Justice Scalia’s moral insensitivity took on special proportions during the oral argument on the Patient Protection and Affordable Care Act. Opponents of the Act including Paul Clement before the Supreme Court argued that the Commerce Clause entitles Congress to regulate activity but not inactivity and, therefore, requiring people to buy health insurance regulated their inactivity and was beyond the reach of the Commerce Clause. This is a dubious argument. For example, for many years the National Labor Relations Act enacted by Congress under the Commerce Clause has mandated that members of bargaining units pay unions for bargaining on their behalf even if they are ideologically opposed to unions and the subjects bargained for on their behalf. That their inactivity of not paying dues has been the subject of the requirement has long been thought to raise no Commerce Clause problem. First Amendment challenges to this mandate have been rejected as well except when the union is using the money for political purposes instead of collective bargaining. Of course, the Taft Hartley Act has since provided that states generally may prohibit a mandate in their jurisdiction. But this concession to federalism is constitutionally permitted. It does not speak against the constitutionality of the union dues mandate. If it did Congress would not have had the power to pass the mandate in the first place.
Is there a distinction between the union mandate and the health insurance mandate? Some Republicans argue that you can avoid the mandate by not working, but short of death, you cannot avoid the health insurance mandate.
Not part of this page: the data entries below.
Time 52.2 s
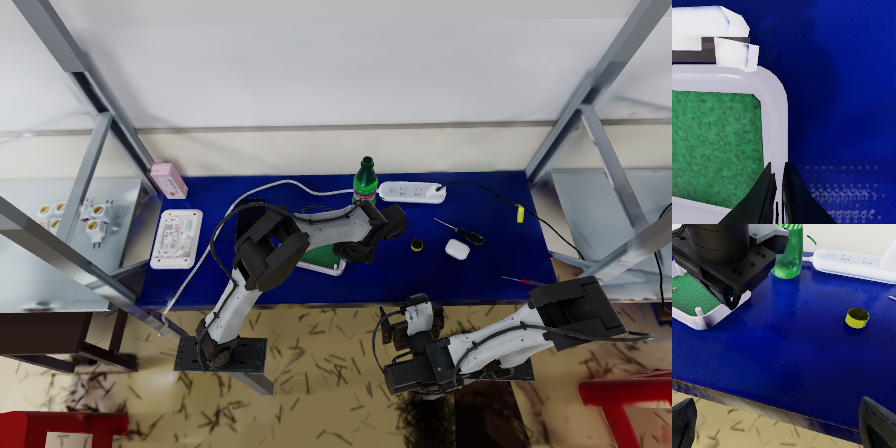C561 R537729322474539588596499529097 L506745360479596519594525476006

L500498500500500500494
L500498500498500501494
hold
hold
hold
True from a formal perspective that ignores the importance of working, but from a Commerce Clause perspective, so what?
In response to Clement’s argument, Solicitor General Verrilli argued that regulation was necessary and proper under the Commerce Clause because unlike other markets, federal law requires that those providers of hospital services receiving Medicare or Medicaid funds (i.e., virtually all hospitals) must provide emergency care to all regardless of ability to pay. From this perspective, it makes sense to require that persons able to purchase insurance do so. And as Verilli observed, the requirement to provide care flows from ”the social norms to which we have obligated ourselves.”
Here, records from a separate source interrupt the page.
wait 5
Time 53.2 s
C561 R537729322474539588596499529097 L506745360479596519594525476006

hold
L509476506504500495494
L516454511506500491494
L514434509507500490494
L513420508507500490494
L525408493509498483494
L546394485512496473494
Enter Justice Scalia with a breathtaking response even from him. Scalia triumphantly replied, “Well, don’t obligate yourselves.” This week’s Commonweal editorial response is dead on, “The implication of Scalia’s remark was chillingly clear: if victims of car accidents arrive at the emergency without insurance, hospitals must be allowed to let them die on the curb . . . .”
Regrettably, Scalia is not alone. One can still hear the echoes of the applause heard in Republican primary debates when sentiments similar to his were expressed by a Presidential candidate. An odd group those Republicans. They deny Darwin’s biology of natural selection. But social Darwinism is increasingly popular. They claim to be Christians. But what kind of Christian applauds at the failure to help the sick and the poor? I really don’t know. I do think it is sad and somewhat frightening that Christianity has been so seriously perverted by so many people.